All I can say is that I’m fortunate that I don’t work in that environment. While there are times when my own geographical area scares me religious-wise, as the locals can be somewhat dogmatic about religions that aren’t mine, and there have even been times where I’ve seen that filter over into the work environment, at least my job hasn’t been at jeopardy because one lunatic decided that his way is the only way. It’s one of those things that has scared me for quite some time because as an amateur philosopher-scientist and writer, I find myself often at odds with practically everything and everyone around me. I’ve always been open to everyone else, even to the point where I don’t care what religion other people are, and I’m not going to be expending any energy trying to convert other people to my own religion. Let people worship what they want to worship, even if they’re all wrong and going to Gre’thor when they die (Klingon Hell for those not versed in Star Trek mythology). Everyone has his or her own religious beliefs, and I think that’s wonderful. What is not wonderful is when some moron thinks that his or her own religious beliefs should be worshipped by everyone, including those who aren’t of that particular faith.

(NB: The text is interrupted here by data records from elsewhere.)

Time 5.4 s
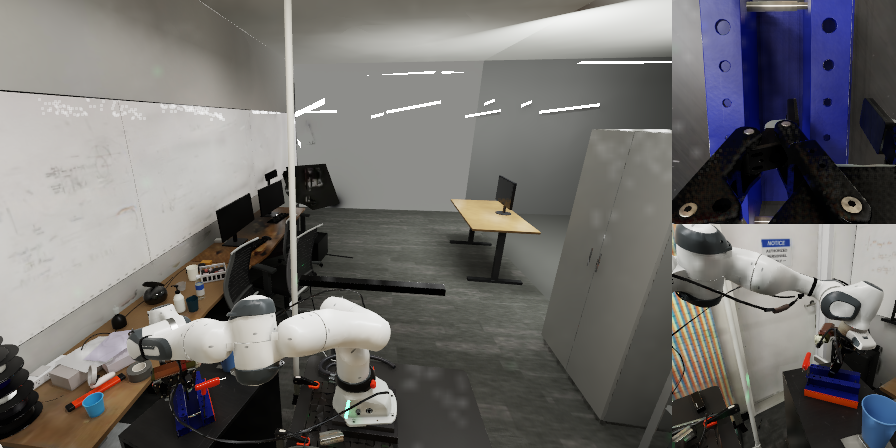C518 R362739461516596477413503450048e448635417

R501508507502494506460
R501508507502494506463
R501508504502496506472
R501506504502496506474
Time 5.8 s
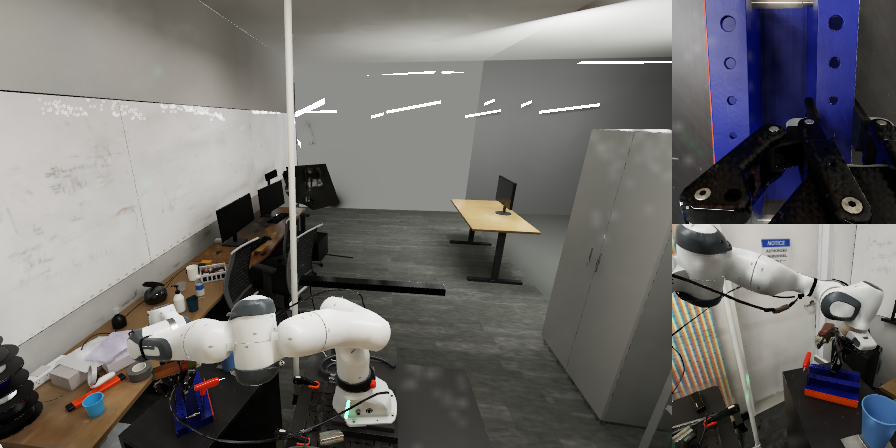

I’m fortunate that I live in a society where I don’t have to worry about such things. But that may not always be the case. It doesn’t take much for a lot of stupid people to start forcing their values and norms on everyone else. It also doesn’t take a lot of time either. Mobs of stupid people have been known to destroy the very foundations of enlightened societies, but unfortunately people don’t take lessons from history or psychology. They take lessons from their own hearts, and as comforting as it may be to them, it’s not all that comforting to people who are not them. Just imagine being told that your very livelihood (and sometimes even your life) depends upon bowing down to a religious entity you don’t believe in. And then imagine forcing someone else into that same paradigm. That’s why I don’t push my own religious values on others. Unfortunately, there are way too many people who don’t feel the same way.

Vasily Boiko is one of them, and things in Russia just got really crappy for a lot of people who were probably minding their own business until this ultimatum came upon them. It’s amazing how one powerful, shitty person can ruin the days of so many.